むぎゅっと。その時アモーレさんのやわらかい体に抱きしめられて。
「大丈夫、少しずつ慣れていけばいいから」
いい、のでしょうか。本当に。使えないやつ、でも。
「……勝手にしてなさい」
呆れた顔で去っていく白い翼を、私はアモーレさんの胸越しに眺めていました。

レーテさんについてはよく知りません。
私と一緒で天翼族だったらしいこと。

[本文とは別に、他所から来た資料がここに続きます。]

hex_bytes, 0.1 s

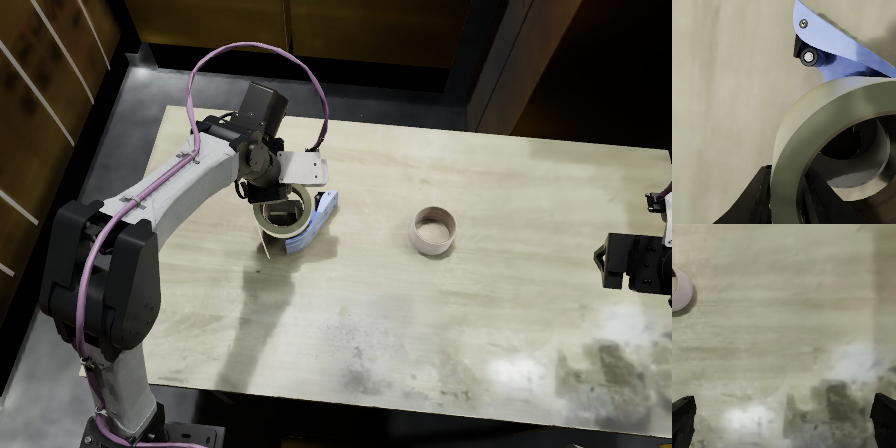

昔は魔族の軍営にいたらしいこと。
それから色々あって、結局アモーレさんと二人で傭兵まがいの旅をしていたこと。
捻くれてるけど優しい子だよ、とアモーレさんは話しますが、正直に言って怖いです。
「でもさすがに普通の会話が出来るくらいにはなってほしいんだよね。仲間だし」
いつものように私の髪をいじりながら、アモーレさんがぼそぼそと呟きます。
「ふぇっ? 普通の会話、ですか?」
「そう。今日はいい天気だねとか、あの男の人は楽しめそうかなとか、そんな感じのね」
男の人を楽しむというのはよく分かりませんが、確かに私もお話はしてみたいです。
「出来るんでしょうか。あの、もしかしてレーテさんは」
「ん、私の嫁がどうかしたって?」
いつもいつも私を見ている厳しい目付き。もしかしたら、もしかして。
「天翼族が、嫌いなんでしょうか」
アモーレさんの表情が固まります。
はぅっ。もしかしてこれ、言ったらまずかったんでしょうか?!
「それだよ!」
突然アモーレさんが大声で叫んで、私は思わずひっくり返りそうになりました。